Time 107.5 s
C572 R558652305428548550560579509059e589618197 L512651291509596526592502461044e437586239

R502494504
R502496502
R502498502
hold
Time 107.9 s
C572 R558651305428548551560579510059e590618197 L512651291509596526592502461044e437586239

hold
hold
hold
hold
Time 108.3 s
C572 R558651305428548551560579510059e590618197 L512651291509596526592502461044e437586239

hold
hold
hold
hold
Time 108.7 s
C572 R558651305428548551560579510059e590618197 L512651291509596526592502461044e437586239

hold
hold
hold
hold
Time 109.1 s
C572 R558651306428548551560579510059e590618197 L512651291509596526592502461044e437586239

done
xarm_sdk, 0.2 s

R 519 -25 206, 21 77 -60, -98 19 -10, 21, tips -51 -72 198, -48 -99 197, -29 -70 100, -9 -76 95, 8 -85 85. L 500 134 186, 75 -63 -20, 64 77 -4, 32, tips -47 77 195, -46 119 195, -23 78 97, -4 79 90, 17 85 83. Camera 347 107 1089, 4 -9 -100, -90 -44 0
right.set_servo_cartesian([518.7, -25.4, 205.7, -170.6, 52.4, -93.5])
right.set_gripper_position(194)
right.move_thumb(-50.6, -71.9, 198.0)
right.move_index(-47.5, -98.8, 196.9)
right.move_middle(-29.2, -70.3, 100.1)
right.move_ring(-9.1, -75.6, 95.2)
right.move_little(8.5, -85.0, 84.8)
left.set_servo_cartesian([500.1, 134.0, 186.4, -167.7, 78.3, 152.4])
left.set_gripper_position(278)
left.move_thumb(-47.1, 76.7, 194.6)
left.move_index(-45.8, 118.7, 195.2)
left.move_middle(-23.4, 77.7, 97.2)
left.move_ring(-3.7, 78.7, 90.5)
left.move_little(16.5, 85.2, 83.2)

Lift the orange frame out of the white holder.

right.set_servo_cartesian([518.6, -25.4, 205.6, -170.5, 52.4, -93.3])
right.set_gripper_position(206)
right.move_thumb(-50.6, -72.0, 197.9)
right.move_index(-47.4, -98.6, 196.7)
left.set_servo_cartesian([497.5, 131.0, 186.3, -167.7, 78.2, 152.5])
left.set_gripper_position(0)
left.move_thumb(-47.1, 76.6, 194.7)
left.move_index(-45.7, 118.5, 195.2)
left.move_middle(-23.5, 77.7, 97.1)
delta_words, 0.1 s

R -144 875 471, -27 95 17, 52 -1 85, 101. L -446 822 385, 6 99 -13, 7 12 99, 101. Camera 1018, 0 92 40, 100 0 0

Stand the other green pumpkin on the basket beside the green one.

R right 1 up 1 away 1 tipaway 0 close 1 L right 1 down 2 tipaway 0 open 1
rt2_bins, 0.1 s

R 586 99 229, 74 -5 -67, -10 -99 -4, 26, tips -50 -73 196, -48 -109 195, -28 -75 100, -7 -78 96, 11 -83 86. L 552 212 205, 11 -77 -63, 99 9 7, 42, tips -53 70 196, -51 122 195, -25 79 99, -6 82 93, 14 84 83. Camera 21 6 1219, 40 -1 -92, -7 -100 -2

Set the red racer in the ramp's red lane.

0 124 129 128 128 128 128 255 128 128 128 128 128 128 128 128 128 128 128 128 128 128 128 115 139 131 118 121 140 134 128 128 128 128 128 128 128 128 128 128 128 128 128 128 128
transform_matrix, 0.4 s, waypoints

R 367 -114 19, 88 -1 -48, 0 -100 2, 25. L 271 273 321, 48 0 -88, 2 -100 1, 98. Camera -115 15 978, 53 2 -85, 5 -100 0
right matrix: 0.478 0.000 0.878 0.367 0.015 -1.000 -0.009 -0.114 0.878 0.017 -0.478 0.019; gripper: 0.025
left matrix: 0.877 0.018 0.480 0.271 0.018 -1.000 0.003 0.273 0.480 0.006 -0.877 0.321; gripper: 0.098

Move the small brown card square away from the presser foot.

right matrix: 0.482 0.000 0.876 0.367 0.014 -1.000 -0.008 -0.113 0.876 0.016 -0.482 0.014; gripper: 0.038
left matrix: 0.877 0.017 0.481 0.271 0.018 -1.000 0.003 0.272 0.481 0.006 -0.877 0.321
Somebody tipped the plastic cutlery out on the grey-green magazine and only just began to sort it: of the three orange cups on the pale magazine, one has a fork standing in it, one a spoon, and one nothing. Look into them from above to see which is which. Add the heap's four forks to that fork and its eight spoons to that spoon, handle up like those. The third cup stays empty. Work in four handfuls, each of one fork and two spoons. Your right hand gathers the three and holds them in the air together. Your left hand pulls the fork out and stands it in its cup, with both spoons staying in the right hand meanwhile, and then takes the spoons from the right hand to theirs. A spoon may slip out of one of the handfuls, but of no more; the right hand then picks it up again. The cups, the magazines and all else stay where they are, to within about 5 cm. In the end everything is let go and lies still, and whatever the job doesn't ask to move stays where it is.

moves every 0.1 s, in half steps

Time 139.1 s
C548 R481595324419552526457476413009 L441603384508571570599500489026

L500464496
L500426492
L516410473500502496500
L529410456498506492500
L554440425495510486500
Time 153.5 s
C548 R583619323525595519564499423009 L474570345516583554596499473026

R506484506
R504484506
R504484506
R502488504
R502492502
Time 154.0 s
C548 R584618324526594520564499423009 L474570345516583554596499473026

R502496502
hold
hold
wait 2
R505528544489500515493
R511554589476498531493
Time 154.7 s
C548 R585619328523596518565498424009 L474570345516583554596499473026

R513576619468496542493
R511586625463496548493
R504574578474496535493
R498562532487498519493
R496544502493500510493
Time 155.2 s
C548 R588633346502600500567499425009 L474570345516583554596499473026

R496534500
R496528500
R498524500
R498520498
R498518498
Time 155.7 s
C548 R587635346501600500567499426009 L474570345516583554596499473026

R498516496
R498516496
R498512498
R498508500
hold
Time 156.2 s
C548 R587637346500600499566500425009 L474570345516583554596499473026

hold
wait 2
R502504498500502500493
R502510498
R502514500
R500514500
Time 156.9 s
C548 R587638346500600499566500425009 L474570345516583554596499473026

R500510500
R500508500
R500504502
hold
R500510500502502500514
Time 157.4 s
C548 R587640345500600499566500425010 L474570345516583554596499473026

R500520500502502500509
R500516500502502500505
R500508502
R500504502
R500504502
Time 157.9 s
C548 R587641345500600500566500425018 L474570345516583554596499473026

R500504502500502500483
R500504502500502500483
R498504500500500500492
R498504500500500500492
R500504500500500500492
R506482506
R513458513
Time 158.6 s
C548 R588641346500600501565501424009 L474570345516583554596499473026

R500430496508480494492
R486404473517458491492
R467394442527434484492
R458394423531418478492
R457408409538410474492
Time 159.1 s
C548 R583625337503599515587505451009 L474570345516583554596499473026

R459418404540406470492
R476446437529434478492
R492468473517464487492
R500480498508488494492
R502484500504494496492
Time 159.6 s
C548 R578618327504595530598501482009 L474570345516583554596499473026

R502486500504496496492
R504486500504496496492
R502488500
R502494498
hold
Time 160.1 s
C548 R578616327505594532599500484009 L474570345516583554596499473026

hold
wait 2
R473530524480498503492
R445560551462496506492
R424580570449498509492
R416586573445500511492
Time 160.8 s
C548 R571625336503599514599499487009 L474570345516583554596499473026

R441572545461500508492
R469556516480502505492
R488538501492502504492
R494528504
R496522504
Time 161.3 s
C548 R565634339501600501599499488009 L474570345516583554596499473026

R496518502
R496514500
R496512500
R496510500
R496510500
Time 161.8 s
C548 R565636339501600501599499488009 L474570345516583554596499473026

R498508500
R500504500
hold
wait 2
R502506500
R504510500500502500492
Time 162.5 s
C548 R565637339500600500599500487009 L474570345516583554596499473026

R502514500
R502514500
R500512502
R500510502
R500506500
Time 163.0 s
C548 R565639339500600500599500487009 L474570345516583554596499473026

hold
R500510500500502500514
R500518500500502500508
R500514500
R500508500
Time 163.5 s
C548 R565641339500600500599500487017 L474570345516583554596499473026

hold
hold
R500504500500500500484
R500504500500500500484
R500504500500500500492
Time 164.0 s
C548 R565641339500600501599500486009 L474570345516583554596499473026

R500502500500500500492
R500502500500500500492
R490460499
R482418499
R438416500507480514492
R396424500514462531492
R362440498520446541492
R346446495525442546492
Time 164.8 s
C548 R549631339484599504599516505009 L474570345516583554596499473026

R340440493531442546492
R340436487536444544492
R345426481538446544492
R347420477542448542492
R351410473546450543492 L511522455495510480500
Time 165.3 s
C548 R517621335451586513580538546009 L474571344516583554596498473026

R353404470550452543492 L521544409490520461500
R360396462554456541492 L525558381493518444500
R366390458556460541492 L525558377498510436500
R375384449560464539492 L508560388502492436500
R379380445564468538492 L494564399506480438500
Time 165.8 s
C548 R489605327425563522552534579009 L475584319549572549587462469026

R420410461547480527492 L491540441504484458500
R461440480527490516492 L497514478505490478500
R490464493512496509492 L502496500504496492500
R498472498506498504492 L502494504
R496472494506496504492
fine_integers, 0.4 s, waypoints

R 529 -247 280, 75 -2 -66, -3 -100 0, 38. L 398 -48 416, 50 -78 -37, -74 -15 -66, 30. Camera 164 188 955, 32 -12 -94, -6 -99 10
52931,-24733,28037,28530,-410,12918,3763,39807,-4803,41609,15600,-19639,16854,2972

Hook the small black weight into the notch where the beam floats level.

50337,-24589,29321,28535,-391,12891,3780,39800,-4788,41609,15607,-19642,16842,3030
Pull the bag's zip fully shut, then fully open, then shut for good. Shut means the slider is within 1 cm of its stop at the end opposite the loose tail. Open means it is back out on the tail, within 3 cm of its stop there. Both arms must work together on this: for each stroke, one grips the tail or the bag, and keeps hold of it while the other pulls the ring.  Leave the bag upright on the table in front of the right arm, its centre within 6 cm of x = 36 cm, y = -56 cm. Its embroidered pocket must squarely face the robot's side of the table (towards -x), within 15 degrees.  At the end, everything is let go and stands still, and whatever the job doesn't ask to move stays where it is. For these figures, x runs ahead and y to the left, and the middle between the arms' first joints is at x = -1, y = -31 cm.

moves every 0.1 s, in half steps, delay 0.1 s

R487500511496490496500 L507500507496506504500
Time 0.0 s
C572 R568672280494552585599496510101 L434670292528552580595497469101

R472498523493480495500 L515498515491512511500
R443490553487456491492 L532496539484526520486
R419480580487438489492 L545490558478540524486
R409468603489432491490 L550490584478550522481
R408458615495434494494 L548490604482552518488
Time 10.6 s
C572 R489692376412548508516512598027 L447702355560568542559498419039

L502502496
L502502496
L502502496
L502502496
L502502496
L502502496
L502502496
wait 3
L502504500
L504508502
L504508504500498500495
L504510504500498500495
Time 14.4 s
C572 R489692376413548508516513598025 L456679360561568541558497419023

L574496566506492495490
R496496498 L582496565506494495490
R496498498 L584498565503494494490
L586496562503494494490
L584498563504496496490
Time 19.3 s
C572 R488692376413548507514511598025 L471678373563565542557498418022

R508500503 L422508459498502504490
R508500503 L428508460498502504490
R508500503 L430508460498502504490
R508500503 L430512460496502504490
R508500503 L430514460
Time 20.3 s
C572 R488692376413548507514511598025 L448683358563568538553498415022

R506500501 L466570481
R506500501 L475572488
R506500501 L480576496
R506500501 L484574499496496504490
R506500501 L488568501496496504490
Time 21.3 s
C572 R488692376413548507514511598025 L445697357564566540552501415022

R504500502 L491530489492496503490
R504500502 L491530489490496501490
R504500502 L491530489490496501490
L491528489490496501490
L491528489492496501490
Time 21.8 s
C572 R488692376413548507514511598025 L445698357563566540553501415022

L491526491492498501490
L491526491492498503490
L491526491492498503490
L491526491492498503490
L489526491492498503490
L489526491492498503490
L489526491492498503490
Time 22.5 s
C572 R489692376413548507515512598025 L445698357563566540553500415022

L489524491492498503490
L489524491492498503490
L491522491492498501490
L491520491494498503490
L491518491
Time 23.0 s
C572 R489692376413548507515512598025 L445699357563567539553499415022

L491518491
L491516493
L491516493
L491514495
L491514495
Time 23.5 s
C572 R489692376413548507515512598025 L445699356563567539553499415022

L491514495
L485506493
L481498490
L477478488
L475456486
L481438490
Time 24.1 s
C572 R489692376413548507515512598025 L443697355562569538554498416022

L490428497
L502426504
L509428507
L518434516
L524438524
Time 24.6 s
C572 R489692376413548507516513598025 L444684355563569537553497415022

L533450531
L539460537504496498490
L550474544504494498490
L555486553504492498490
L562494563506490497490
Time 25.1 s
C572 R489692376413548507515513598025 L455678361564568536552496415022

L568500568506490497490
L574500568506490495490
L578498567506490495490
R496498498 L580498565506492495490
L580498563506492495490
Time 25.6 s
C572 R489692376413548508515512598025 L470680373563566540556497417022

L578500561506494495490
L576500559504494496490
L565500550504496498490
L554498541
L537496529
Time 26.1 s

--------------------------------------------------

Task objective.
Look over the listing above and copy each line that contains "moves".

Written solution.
moves every 0.1 s, in half steps
moves every 0.1 s, in half steps, delay 0.1 s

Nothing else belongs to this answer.